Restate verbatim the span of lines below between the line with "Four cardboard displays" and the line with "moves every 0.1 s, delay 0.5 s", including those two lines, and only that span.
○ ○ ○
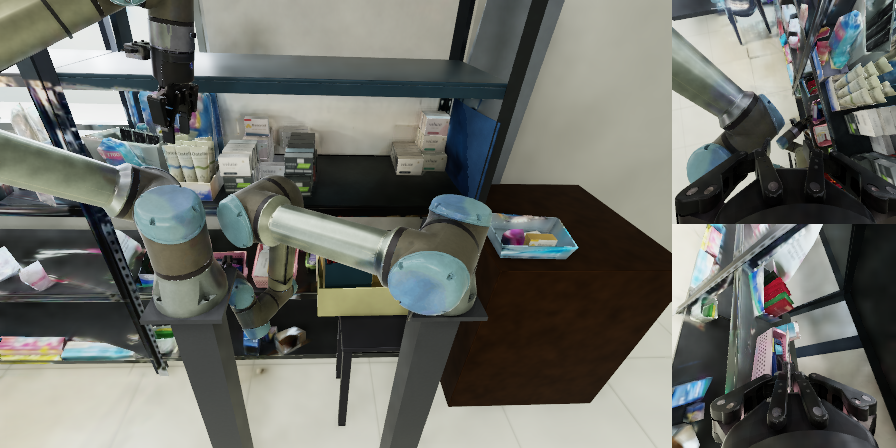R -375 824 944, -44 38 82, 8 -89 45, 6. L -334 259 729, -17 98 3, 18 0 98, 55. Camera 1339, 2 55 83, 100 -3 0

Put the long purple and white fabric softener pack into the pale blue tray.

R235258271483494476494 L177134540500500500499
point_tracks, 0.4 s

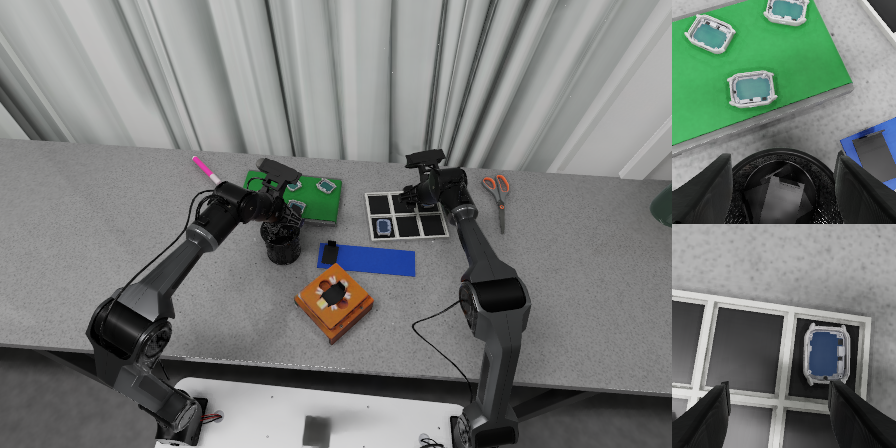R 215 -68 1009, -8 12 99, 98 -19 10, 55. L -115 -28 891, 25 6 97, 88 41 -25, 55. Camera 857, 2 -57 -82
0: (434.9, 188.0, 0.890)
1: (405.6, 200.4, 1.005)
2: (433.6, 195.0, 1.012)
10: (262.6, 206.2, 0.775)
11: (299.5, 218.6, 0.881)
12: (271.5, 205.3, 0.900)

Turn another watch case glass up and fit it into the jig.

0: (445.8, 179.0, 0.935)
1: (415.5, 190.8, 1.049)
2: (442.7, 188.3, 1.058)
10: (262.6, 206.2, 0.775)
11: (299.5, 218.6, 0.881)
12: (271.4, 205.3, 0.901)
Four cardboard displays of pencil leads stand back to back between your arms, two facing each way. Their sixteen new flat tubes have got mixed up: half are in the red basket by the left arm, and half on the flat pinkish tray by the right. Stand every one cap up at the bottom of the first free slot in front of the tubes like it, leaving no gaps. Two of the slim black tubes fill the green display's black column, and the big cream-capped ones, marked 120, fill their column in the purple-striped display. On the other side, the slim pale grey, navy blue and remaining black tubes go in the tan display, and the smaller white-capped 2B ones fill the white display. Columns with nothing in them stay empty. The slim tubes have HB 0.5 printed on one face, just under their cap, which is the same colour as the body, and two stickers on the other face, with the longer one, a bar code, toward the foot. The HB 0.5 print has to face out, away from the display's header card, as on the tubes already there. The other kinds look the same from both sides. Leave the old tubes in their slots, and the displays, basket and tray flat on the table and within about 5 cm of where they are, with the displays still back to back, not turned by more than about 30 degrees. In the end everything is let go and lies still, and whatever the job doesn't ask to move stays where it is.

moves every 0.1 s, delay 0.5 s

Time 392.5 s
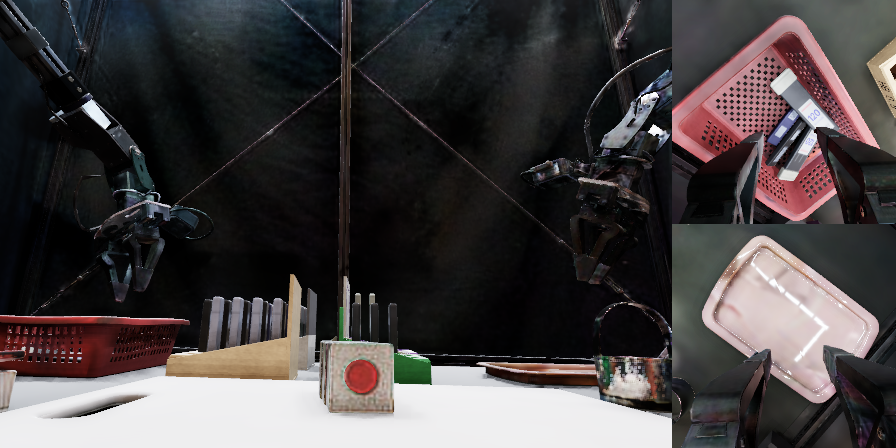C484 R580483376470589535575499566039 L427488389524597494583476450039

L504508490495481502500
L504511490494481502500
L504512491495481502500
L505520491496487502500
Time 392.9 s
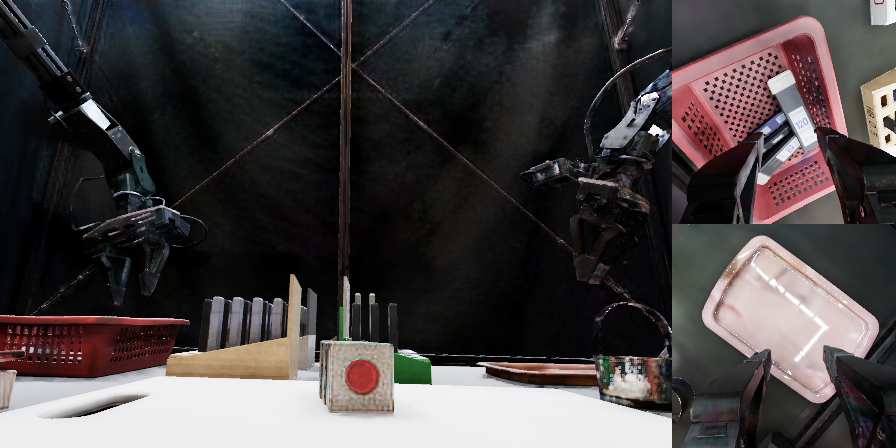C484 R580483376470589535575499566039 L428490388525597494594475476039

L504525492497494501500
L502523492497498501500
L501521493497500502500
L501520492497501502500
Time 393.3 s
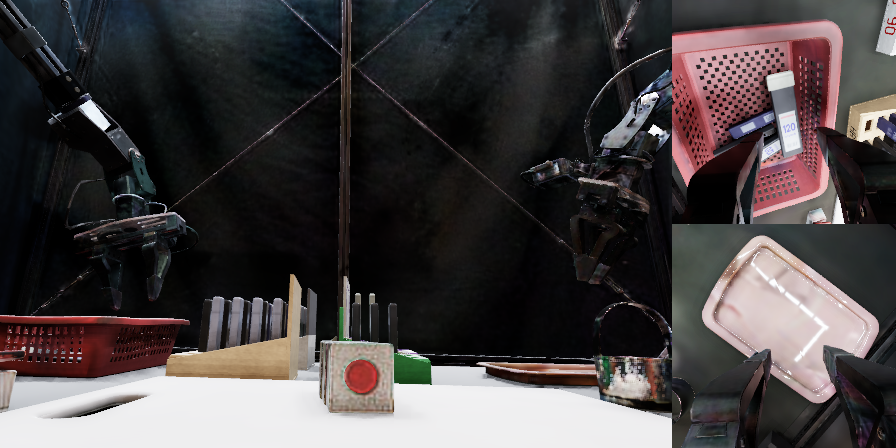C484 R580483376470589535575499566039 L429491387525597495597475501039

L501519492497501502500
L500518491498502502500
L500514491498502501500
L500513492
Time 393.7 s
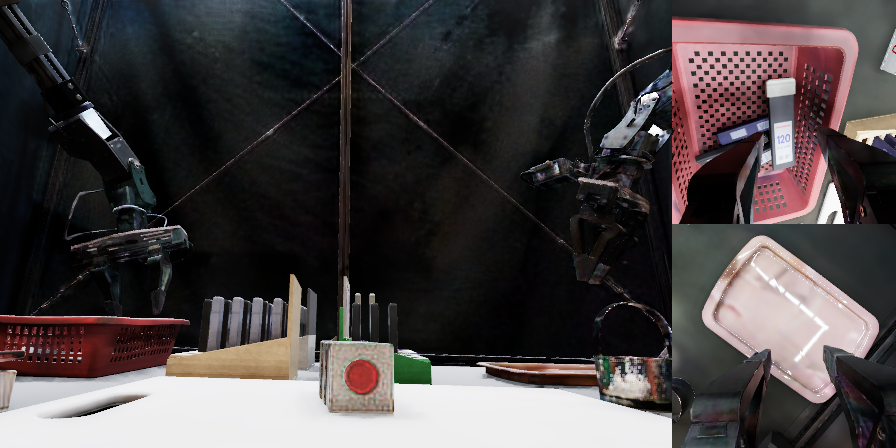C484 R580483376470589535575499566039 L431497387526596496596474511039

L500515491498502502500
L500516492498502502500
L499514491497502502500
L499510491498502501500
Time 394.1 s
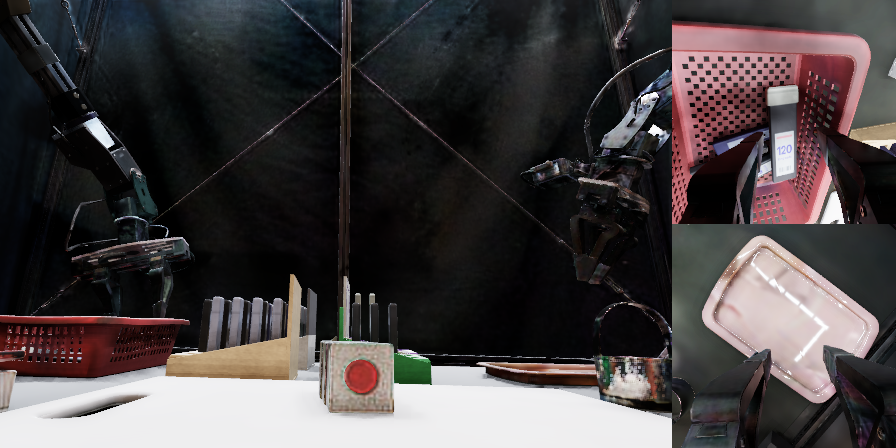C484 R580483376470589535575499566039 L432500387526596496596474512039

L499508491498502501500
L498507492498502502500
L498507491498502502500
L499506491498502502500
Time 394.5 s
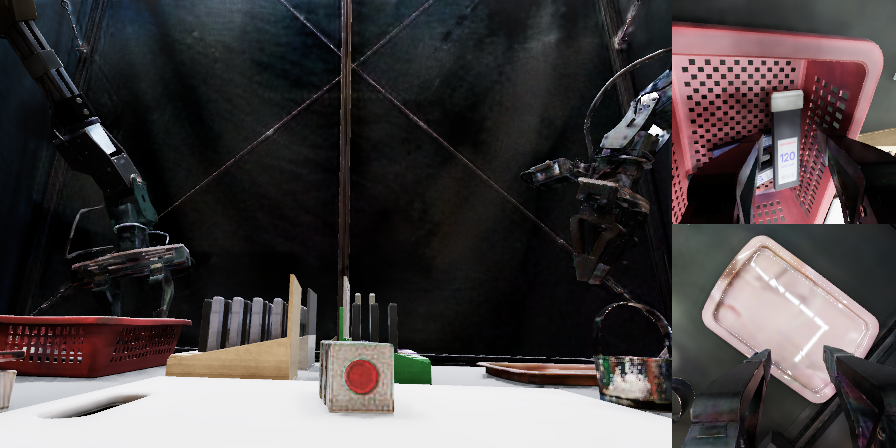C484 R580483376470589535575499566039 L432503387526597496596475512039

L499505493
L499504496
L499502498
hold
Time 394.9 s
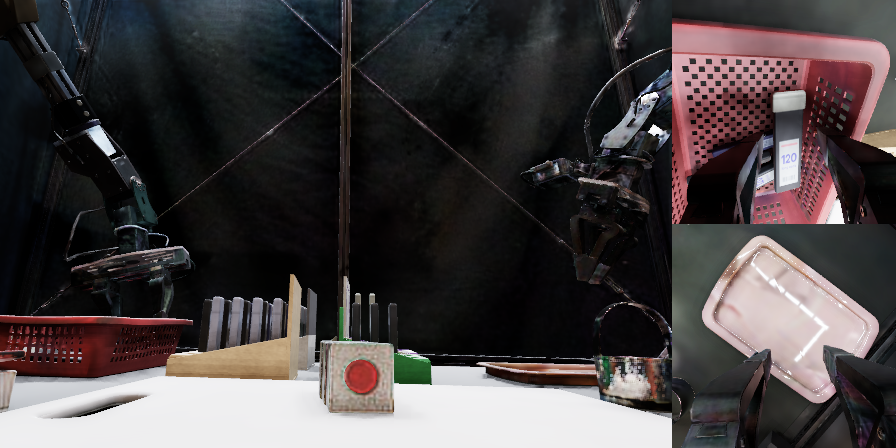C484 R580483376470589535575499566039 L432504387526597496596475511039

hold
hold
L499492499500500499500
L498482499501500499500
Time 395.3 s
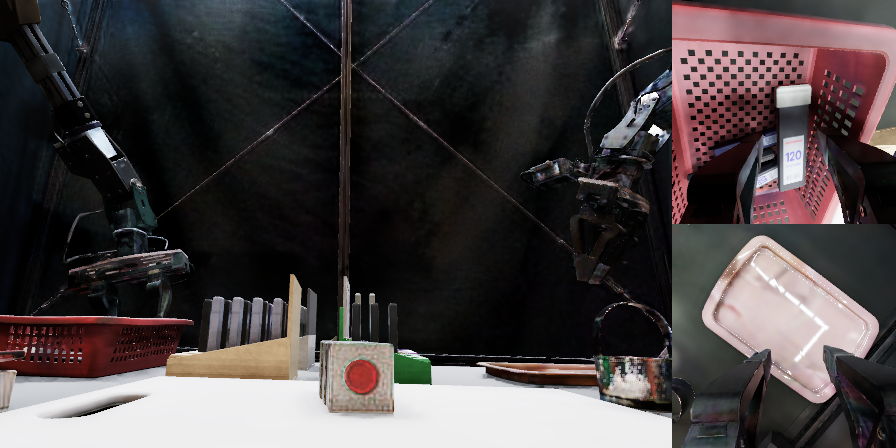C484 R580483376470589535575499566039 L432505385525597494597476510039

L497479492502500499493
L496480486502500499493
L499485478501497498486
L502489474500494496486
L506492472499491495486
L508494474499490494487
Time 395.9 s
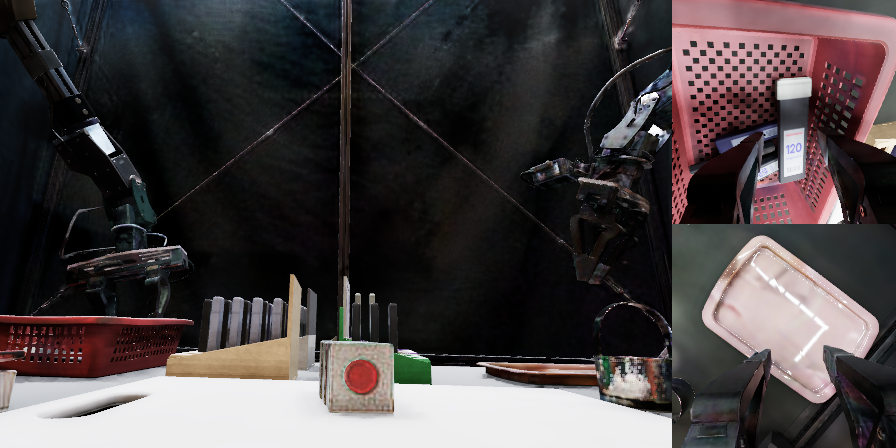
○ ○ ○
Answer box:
Four cardboard displays of pencil leads stand back to back between your arms, two facing each way. Their sixteen new flat tubes have got mixed up: half are in the red basket by the left arm, and half on the flat pinkish tray by the right. Stand every one cap up at the bottom of the first free slot in front of the tubes like it, leaving no gaps. Two of the slim black tubes fill the green display's black column, and the big cream-capped ones, marked 120, fill their column in the purple-striped display. On the other side, the slim pale grey, navy blue and remaining black tubes go in the tan display, and the smaller white-capped 2B ones fill the white display. Columns with nothing in them stay empty. The slim tubes have HB 0.5 printed on one face, just under their cap, which is the same colour as the body, and two stickers on the other face, with the longer one, a bar code, toward the foot. The HB 0.5 print has to face out, away from the display's header card, as on the tubes already there. The other kinds look the same from both sides. Leave the old tubes in their slots, and the displays, basket and tray flat on the table and within about 5 cm of where they are, with the displays still back to back, not turned by more than about 30 degrees. In the end everything is let go and lies still, and whatever the job doesn't ask to move stays where it is.

moves every 0.1 s, delay 0.5 s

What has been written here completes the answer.